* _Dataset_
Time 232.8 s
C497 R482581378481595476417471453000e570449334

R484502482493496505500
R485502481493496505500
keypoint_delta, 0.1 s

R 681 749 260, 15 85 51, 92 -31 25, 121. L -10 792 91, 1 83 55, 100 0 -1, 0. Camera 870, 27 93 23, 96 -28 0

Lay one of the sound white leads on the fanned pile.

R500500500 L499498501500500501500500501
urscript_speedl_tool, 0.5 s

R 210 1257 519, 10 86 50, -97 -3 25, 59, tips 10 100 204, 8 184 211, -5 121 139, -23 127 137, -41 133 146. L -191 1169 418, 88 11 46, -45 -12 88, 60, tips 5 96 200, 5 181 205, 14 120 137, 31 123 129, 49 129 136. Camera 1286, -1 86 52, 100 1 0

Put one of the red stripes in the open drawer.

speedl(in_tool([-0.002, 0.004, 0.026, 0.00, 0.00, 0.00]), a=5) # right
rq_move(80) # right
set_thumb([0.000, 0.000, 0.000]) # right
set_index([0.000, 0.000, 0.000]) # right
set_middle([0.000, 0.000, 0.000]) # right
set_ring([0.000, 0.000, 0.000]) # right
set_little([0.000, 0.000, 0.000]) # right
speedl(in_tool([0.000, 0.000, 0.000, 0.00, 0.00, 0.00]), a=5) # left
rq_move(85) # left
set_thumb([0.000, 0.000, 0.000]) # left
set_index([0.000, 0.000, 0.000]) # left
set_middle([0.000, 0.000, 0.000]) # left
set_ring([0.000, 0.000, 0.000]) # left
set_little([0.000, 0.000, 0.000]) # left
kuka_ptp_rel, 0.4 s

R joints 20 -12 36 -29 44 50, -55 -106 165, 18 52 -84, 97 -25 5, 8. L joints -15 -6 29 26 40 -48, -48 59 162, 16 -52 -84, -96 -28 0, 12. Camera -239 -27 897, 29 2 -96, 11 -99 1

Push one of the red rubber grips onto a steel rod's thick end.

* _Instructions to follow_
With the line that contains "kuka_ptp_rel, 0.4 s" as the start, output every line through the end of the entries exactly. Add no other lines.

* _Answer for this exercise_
kuka_ptp_rel, 0.4 s

R joints 20 -12 36 -29 44 50, -55 -106 165, 18 52 -84, 97 -25 5, 8. L joints -15 -6 29 26 40 -48, -48 59 162, 16 -52 -84, -96 -28 0, 12. Camera -239 -27 897, 29 2 -96, 11 -99 1

Push one of the red rubber grips onto a steel rod's thick end.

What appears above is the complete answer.